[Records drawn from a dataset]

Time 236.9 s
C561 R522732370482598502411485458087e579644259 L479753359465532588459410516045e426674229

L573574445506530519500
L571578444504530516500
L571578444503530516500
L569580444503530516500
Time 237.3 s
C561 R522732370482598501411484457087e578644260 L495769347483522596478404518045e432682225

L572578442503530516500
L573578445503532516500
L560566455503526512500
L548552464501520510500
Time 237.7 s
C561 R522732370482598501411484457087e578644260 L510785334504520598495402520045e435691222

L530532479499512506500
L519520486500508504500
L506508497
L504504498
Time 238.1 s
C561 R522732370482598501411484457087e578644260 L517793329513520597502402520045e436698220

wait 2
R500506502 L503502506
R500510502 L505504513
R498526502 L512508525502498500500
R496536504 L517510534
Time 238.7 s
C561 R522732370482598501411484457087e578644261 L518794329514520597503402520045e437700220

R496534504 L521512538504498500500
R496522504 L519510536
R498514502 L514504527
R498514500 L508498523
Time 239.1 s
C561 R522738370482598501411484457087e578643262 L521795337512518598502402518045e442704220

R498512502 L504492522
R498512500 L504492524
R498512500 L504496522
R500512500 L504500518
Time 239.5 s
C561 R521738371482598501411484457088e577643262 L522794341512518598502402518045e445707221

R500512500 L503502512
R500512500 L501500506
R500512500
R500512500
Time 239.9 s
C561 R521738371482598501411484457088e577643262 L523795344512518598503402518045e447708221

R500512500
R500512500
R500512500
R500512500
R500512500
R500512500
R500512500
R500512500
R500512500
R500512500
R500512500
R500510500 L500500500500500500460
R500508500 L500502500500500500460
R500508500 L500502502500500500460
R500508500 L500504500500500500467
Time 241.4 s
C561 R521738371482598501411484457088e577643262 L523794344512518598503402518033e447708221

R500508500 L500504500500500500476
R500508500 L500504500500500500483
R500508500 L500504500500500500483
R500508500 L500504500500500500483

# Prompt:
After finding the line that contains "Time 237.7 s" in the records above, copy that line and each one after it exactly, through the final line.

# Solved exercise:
Time 237.7 s
C561 R522732370482598501411484457087e578644260 L510785334504520598495402520045e435691222

L530532479499512506500
L519520486500508504500
L506508497
L504504498
Time 238.1 s
C561 R522732370482598501411484457087e578644260 L517793329513520597502402520045e436698220

wait 2
R500506502 L503502506
R500510502 L505504513
R498526502 L512508525502498500500
R496536504 L517510534
Time 238.7 s
C561 R522732370482598501411484457087e578644261 L518794329514520597503402520045e437700220

R496534504 L521512538504498500500
R496522504 L519510536
R498514502 L514504527
R498514500 L508498523
Time 239.1 s
C561 R522738370482598501411484457087e578643262 L521795337512518598502402518045e442704220

R498512502 L504492522
R498512500 L504492524
R498512500 L504496522
R500512500 L504500518
Time 239.5 s
C561 R521738371482598501411484457088e577643262 L522794341512518598502402518045e445707221

R500512500 L503502512
R500512500 L501500506
R500512500
R500512500
Time 239.9 s
C561 R521738371482598501411484457088e577643262 L523795344512518598503402518045e447708221

R500512500
R500512500
R500512500
R500512500
R500512500
R500512500
R500512500
R500512500
R500512500
R500512500
R500512500
R500510500 L500500500500500500460
R500508500 L500502500500500500460
R500508500 L500502502500500500460
R500508500 L500504500500500500467
Time 241.4 s
C561 R521738371482598501411484457088e577643262 L523794344512518598503402518033e447708221

R500508500 L500504500500500500476
R500508500 L500504500500500500483
R500508500 L500504500500500500483
R500508500 L500504500500500500483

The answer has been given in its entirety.